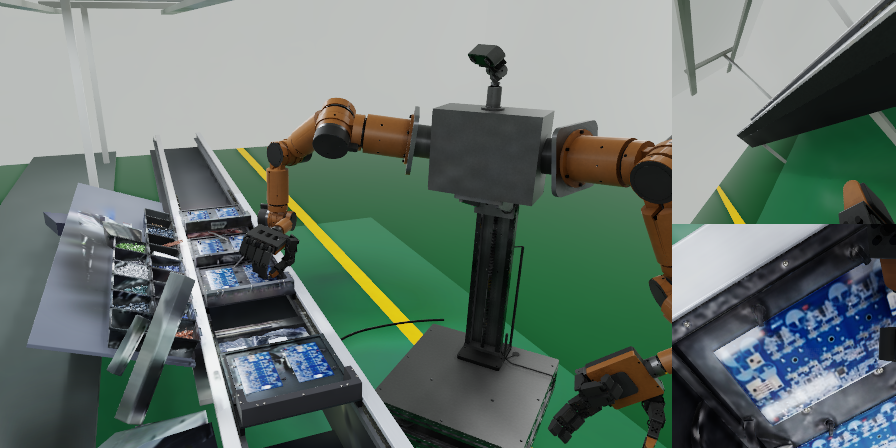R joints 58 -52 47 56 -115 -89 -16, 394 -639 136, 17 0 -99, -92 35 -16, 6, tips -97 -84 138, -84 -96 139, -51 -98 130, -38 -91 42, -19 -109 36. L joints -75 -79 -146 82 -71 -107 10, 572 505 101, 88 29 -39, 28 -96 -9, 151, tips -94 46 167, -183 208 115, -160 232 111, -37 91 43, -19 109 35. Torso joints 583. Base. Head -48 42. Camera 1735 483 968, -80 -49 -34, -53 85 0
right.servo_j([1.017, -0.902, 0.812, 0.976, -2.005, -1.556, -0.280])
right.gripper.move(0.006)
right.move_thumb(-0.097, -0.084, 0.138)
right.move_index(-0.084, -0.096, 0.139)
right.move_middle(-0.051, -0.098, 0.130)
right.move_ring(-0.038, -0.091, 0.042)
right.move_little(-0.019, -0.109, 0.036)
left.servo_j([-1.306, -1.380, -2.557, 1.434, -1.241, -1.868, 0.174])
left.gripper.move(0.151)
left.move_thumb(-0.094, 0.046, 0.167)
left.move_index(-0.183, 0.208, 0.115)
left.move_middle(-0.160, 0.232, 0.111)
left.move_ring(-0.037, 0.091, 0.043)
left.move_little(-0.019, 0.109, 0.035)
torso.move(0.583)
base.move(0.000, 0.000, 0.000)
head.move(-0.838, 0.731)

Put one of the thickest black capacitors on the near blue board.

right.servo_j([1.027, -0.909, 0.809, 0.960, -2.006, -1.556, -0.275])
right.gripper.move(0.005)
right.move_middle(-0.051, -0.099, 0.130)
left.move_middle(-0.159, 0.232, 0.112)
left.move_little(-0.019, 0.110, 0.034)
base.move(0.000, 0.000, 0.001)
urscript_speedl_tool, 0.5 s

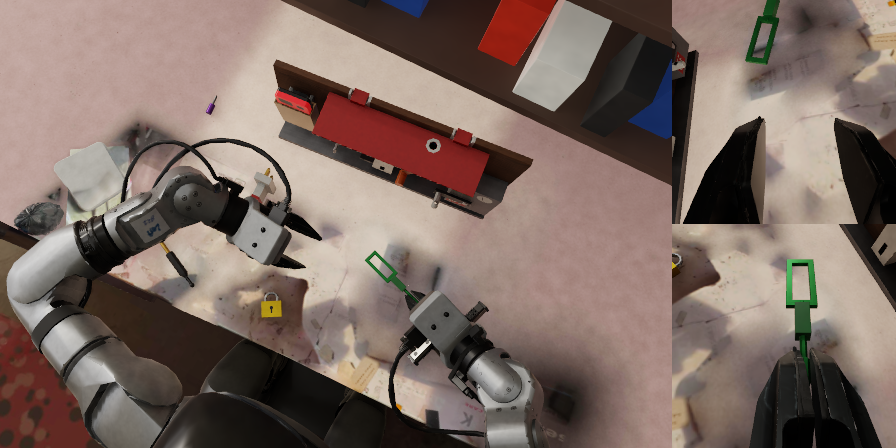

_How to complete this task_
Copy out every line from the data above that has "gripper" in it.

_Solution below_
right.gripper.move(0.006)
left.gripper.move(0.151)
right.gripper.move(0.005)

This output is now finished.